For n observations \( x_1, x_2, \dots, x_n \):

• Median is the middle value when arranged in order.
• Mean deviation about median = \( \frac{1}{n} \sum |x_i - M| \), where M is median.
• Mean deviation about mean = \( \frac{1}{n} \sum |x_i - \bar{x}| \), where \( \bar{x} \) is mean.

Step-by-Step Solution:

Step 1: Arrange known observations and use median information.

Observations: 125, 170, 190, 210, 230, a, b (n=7).

Median is 4th observation when arranged in order = 170.

So in sorted order: \( x_{(1)}, x_{(2)}, x_{(3)}, 170, x_{(5)}, x_{(6)}, x_{(7)} \).

Given numbers: 125, 170, 190, 210, 230 must fit into these positions.

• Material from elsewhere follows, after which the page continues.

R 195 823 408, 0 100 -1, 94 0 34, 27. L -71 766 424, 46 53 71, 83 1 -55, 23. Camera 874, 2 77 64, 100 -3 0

Since median=170, 170 must be the 4th observation. So first 3 observations ≤ 170, last 3 ≥ 170.

125 is smallest ⇒ \( x_{(1)} = 125 \).

We have another 170? Possibly a or b = 170? But then median still 170 if fourth smallest is 170.

Let's assign: \( x_{(1)} = 125 \), \( x_{(4)} = 170 \).

Remaining known: 170, 190, 210, 230 and a, b.

We need \( x_{(2)}, x_{(3)} \le 170 \), \( x_{(5)}, x_{(6)}, x_{(7)} \ge 170 \).

So possible: \( x_{(2)} = 170 \) (second 170), \( x_{(3)} = ? \) must be ≤ 170 ⇒ maybe a or b ≤ 170.

\( x_{(5)} = 190 \), \( x_{(6)} = 210 \), \( x_{(7)} = 230 \).

So sorted order: 125, 170, (a or b ≤ 170), 170, 190, 210, 230.

Thus a, b are: one is ≤ 170 (goes in position 3), other is 170 (goes in position 2 or 4? Actually position 4 is fixed as 170, so other 170 must be in position 2).

So a = 170, b ≤ 170.

Actually: positions: 1:125, 2:170, 3: b (≤170), 4:170, 5:190, 6:210, 7:230.

So a = 170, b ≤ 170.

Step 2: Use mean deviation about median information.

Mean deviation about median (170) = \( \frac{205}{7} \).

\[ \frac{1}{7} \left[ |125-170| + |170-170| + |b-170| + |170-170| + |190-170| + |210-170| + |230-170| \right] = \frac{205}{7} \] \[ \frac{45 + 0 + |b-170| + 0 + 20 + 40 + 60}{7} = \frac{205}{7} \] \[ 45 + |b-170| + 20 + 40 + 60 = 205 \] \[ |b-170| + 165 = 205 \] \[ |b-170| = 40 \] Since b ≤ 170, 170 - b = 40 ⇒ b = 130.

 

Step 3: Observations are: 125, 130, 170, 170, 190, 210, 230.

Compute mean:

\[ \bar{x} = \frac{125 + 130 + 170 + 170 + 190 + 210 + 230}{7} \] \[ = \frac{1225}{7} = 175 \]

Step 4: Mean deviation about mean:

\[ \frac{1}{7} \left[ |125-175| + |130-175| + |170-175| + |170-175| + |190-175| + |210-175| + |230-175| \right] \] \[ = \frac{1}{7} \left[ 50 + 45 + 5 + 5 + 15 + 35 + 55 \right] \] \[ = \frac{1}{7} \left[ 210 \right] = 30 \]

Therefore, the mean deviation about the mean is 30.